Biggest gap: S-CORE has no shared performance testing framework, no benchmark result storage or comparison model, and no hardware target provisioning for performance measurement on boards such as Raspberry Pi or Qualcomm SA8650P.

4.4 Test Reporting 🟠#

Infrastructure for collecting, aggregating, and presenting test results as verification evidence across S-CORE.

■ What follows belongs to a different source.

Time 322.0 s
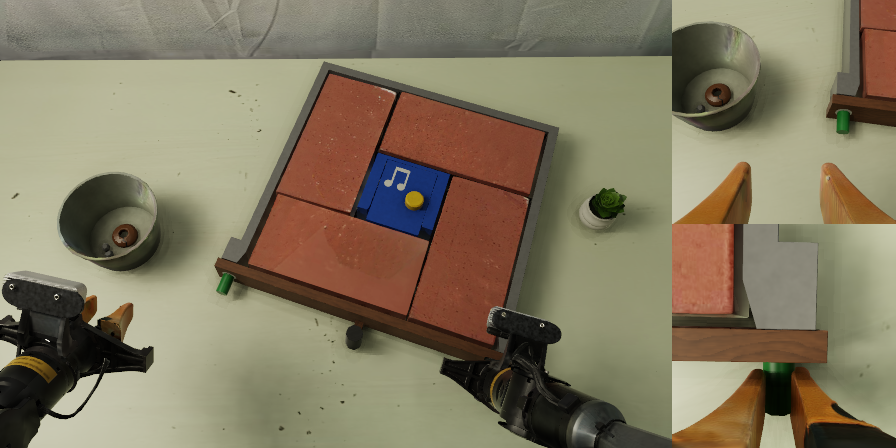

Test results are already visible in several places, but they do not yet form one consistent project-wide reporting layer. GitHub Actions exposes outcomes per pipeline run, release flows can aggregate and attach selected test and coverage artifacts, and some repositories already publish dashboard-style views for traceability or unit-test summaries. reference_integration is one of the main places where higher-level evidence is collected once modules are assembled and exercised together; chapter 11 explains why that snapshot boundary matters. The infrastructure direction is therefore visible: reporting should turn execution results into durable evidence that can be reviewed per run, per release, and eventually across repositories. Biggest gap: no centralized project-wide dashboard or durable cross-repository reporting model yet spans all of S-CORE.

4.4.1 Result Aggregation 🟠#

Infrastructure aggregating test results across CI pipeline runs.

Aggregation already exists in pieces. CI runs produce artifacts, and release-oriented flows can combine selected outputs into something closer to a reusable evidence package. For higher integration levels, reference_integration is an especially important aggregation point because it collects results after cross-repository assembly and scenario execution. To stay meaningful, those aggregated results should be keyed to a concrete known_good manifest or record rather than to a vague notion of “current main”. The fast integration subset can provide early feedback against a candidate manifest, but the deeper post-merge or scheduled suite is what should advance the stored known-good baseline. Chapter 11 describes the control model behind that boundary. Biggest gap: aggregation works for some release flows, but continuous project-wide aggregation across repositories is still incomplete.

4.4.2 Test Dashboards 🔴#

Infrastructure providing dashboards for monitoring test results and trends.

Some repositories already expose dashboard-like views for narrow concerns such as coverage or traceability, which shows the value of making test health visible beyond raw CI logs. What is missing is the shared layer that would let maintainers understand testing coverage and trends across repositories and execution styles without opening each repository separately. Biggest gap: test health visibility across S-CORE repositories is still fragmented.